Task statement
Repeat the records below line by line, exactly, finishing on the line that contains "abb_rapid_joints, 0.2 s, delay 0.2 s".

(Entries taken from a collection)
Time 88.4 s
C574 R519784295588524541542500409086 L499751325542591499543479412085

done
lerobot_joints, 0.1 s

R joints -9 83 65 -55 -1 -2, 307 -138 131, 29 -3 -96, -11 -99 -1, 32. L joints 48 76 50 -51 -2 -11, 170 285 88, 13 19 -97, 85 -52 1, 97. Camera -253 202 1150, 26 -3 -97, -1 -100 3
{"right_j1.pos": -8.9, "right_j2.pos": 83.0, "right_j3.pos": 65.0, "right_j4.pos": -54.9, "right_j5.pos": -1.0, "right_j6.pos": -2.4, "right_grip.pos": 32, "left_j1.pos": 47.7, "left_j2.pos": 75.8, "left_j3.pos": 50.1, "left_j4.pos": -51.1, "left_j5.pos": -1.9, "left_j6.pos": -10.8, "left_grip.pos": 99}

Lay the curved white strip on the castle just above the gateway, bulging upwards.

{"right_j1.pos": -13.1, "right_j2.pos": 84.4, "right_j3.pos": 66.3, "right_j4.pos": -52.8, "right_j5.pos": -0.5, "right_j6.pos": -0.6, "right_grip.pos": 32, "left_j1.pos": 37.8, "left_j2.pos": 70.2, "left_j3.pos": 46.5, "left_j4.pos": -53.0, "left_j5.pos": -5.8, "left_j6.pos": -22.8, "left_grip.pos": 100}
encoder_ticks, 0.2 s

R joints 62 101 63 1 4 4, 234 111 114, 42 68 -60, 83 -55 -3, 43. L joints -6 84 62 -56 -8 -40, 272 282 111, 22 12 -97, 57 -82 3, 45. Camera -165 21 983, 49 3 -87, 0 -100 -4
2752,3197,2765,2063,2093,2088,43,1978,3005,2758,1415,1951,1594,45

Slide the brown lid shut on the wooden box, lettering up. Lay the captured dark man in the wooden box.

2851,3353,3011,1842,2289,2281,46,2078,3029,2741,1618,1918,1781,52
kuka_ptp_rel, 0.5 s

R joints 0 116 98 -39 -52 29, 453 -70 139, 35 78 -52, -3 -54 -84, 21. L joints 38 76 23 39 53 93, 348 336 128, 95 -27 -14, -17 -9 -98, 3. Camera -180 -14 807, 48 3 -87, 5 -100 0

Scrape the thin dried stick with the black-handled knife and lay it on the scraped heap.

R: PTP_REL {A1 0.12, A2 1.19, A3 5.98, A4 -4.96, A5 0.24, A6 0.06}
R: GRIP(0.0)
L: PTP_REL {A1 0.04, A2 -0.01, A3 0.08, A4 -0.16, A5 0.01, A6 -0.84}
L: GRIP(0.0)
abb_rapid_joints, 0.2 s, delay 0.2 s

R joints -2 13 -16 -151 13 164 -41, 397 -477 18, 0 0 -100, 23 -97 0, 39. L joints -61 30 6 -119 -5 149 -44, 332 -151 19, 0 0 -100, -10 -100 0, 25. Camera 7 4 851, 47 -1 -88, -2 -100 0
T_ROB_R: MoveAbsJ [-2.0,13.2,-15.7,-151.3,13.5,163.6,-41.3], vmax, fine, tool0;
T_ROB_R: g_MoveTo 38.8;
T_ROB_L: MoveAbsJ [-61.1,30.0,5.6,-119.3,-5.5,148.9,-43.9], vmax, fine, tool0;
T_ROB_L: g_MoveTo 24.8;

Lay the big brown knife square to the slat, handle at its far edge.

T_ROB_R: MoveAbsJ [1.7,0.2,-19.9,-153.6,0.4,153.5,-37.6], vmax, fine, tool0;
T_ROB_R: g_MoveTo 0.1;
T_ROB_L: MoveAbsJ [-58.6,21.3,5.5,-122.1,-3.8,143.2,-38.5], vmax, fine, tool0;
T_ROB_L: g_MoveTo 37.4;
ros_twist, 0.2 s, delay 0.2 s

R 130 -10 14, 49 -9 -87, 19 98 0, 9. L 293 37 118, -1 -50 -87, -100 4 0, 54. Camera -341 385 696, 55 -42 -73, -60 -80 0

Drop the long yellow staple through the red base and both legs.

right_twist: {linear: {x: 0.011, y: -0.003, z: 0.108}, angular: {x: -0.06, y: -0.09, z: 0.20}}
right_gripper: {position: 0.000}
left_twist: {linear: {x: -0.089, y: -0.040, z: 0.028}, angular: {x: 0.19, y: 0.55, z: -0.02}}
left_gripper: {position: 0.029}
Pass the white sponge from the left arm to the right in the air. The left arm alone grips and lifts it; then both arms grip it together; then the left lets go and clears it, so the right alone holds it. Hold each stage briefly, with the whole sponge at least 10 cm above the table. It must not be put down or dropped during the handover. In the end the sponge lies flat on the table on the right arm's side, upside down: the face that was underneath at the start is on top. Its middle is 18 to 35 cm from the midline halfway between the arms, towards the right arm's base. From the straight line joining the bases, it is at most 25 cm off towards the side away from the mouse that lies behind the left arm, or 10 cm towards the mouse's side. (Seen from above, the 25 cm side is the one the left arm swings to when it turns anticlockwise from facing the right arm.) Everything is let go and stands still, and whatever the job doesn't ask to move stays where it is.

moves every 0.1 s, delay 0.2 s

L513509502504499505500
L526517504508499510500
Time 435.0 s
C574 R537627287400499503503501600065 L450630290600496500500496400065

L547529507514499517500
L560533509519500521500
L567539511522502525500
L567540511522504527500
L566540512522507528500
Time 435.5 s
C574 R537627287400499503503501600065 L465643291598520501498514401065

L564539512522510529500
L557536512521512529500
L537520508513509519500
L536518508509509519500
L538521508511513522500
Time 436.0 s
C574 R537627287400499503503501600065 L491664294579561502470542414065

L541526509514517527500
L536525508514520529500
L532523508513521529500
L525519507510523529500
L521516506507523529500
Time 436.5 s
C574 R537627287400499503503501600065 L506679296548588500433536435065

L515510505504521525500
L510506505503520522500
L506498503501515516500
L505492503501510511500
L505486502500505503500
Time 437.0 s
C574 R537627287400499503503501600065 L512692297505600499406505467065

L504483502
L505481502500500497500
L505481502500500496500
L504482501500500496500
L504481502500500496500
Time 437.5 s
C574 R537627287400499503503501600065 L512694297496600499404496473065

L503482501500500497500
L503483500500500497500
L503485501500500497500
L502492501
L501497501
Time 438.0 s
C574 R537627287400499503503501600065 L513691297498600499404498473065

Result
Time 88.4 s
C574 R519784295588524541542500409086 L499751325542591499543479412085

done
lerobot_joints, 0.1 s

R joints -9 83 65 -55 -1 -2, 307 -138 131, 29 -3 -96, -11 -99 -1, 32. L joints 48 76 50 -51 -2 -11, 170 285 88, 13 19 -97, 85 -52 1, 97. Camera -253 202 1150, 26 -3 -97, -1 -100 3
{"right_j1.pos": -8.9, "right_j2.pos": 83.0, "right_j3.pos": 65.0, "right_j4.pos": -54.9, "right_j5.pos": -1.0, "right_j6.pos": -2.4, "right_grip.pos": 32, "left_j1.pos": 47.7, "left_j2.pos": 75.8, "left_j3.pos": 50.1, "left_j4.pos": -51.1, "left_j5.pos": -1.9, "left_j6.pos": -10.8, "left_grip.pos": 99}

Lay the curved white strip on the castle just above the gateway, bulging upwards.

{"right_j1.pos": -13.1, "right_j2.pos": 84.4, "right_j3.pos": 66.3, "right_j4.pos": -52.8, "right_j5.pos": -0.5, "right_j6.pos": -0.6, "right_grip.pos": 32, "left_j1.pos": 37.8, "left_j2.pos": 70.2, "left_j3.pos": 46.5, "left_j4.pos": -53.0, "left_j5.pos": -5.8, "left_j6.pos": -22.8, "left_grip.pos": 100}
encoder_ticks, 0.2 s

R joints 62 101 63 1 4 4, 234 111 114, 42 68 -60, 83 -55 -3, 43. L joints -6 84 62 -56 -8 -40, 272 282 111, 22 12 -97, 57 -82 3, 45. Camera -165 21 983, 49 3 -87, 0 -100 -4
2752,3197,2765,2063,2093,2088,43,1978,3005,2758,1415,1951,1594,45

Slide the brown lid shut on the wooden box, lettering up. Lay the captured dark man in the wooden box.

2851,3353,3011,1842,2289,2281,46,2078,3029,2741,1618,1918,1781,52
kuka_ptp_rel, 0.5 s

R joints 0 116 98 -39 -52 29, 453 -70 139, 35 78 -52, -3 -54 -84, 21. L joints 38 76 23 39 53 93, 348 336 128, 95 -27 -14, -17 -9 -98, 3. Camera -180 -14 807, 48 3 -87, 5 -100 0

Scrape the thin dried stick with the black-handled knife and lay it on the scraped heap.

R: PTP_REL {A1 0.12, A2 1.19, A3 5.98, A4 -4.96, A5 0.24, A6 0.06}
R: GRIP(0.0)
L: PTP_REL {A1 0.04, A2 -0.01, A3 0.08, A4 -0.16, A5 0.01, A6 -0.84}
L: GRIP(0.0)
abb_rapid_joints, 0.2 s, delay 0.2 s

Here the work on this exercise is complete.